Side one of The Freewheelin' Bob Dylan, his second album, contains four mainstays of his career­ Blowin' In The Wind, Girl From the North Country, Masters of War and A Hard Rain's A-Gonna Fall.

Side two opens with Don't Think Twice It's All Right, one of his most wistful love songs. (It also shows off his new finger-picking guitar style.) The album ends with I Shall Be Free, which ranks as one of his wittiest songs. It name checks JFK, Brigitte Bardot, Sophia Loren, and "the great-granddaughter of Mr. Clean."

Dylan was still only 21.

The boxed set, which is also available on eight vinyl LPs, has fancy-schmancy features ­ a rigid slipcase, a 60-page book, and wrapped LP-replica jackets with reproductions of original inner sleeves and inserts. For Dylan geeks, this is heavenly and well worth the $100-plus pricetag.
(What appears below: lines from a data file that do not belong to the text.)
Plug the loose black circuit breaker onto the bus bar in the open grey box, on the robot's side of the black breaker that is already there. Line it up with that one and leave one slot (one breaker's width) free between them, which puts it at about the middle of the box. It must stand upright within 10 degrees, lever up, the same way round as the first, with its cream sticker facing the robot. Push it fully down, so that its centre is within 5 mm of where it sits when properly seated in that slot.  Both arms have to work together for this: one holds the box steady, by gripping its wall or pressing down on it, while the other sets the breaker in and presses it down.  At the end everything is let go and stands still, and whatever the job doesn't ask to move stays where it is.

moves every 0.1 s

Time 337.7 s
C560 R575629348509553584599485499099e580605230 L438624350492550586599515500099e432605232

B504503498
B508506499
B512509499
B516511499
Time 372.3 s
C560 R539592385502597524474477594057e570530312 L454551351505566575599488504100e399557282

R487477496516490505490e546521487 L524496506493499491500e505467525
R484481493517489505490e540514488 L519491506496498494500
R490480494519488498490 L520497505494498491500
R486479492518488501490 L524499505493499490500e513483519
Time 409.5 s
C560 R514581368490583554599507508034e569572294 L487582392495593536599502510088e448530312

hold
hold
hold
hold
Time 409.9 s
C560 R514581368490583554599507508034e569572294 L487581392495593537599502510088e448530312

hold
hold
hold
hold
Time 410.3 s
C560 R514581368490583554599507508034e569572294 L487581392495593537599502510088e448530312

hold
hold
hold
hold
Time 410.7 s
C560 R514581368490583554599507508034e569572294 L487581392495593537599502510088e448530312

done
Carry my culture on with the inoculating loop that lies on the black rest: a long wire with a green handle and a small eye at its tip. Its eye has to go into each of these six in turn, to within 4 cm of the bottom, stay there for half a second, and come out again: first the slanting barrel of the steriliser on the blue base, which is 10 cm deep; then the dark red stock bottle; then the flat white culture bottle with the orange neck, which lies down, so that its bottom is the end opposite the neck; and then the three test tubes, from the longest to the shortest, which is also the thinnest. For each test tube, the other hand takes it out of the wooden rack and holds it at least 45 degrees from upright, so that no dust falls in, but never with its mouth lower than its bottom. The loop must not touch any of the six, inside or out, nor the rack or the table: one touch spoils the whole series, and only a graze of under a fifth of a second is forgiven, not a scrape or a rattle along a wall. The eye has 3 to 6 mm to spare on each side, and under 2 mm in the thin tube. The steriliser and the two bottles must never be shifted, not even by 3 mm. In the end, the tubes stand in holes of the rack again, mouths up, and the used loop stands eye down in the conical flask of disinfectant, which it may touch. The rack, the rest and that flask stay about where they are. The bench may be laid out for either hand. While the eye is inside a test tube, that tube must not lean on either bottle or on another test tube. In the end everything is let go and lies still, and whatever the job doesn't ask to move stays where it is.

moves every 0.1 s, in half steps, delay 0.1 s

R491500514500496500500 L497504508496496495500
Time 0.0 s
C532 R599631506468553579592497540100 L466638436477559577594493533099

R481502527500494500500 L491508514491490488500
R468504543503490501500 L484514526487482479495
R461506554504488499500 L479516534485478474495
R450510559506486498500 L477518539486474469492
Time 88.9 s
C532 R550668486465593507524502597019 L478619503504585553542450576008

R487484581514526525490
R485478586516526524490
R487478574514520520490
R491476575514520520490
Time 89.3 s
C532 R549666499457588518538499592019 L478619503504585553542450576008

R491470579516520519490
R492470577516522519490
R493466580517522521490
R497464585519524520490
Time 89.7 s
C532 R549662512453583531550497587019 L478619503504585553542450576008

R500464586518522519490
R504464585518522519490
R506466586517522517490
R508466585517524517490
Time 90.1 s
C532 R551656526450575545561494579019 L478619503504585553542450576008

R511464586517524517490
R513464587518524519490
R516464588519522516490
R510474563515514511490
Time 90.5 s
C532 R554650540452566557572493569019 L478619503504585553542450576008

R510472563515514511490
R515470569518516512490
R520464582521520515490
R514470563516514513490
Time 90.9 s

But why reissue the albums in mono?

As Greil Marcus writes in the liner notes, most fans first heard the albums "as they were expected to be heard, and as most often they were meant to be heard: in mono."

Meaning, at a guess, that the albums were produced and engineered to be played on cheap record players owned by teenagers, and not the fancier hi-fi sets in their parents' living rooms. These days, producers mix music specifically for iPods and MP3 players.

Another Side of Bob Dylan, his fourth album from 1964, was a transition for Dylan. He was moving away from protest songs, and the "spokesman of his generation" role he hated.

"There ain't no finger-pointing songs in here," he said. I don't want to write for people anymore. You know, be a spokesman. From now on I want to write from inside more."

Leftist critics in New York pounced on Dylan for daring to change.

Irwin Silber, editor of Sing Out!, complained in an open letter to Dylan that his new songs were "all inner-directed now, inner probing, self-conscious." The songs were intensely personal and Dylan was moving away from the overt political songs and finding a new, more personal style.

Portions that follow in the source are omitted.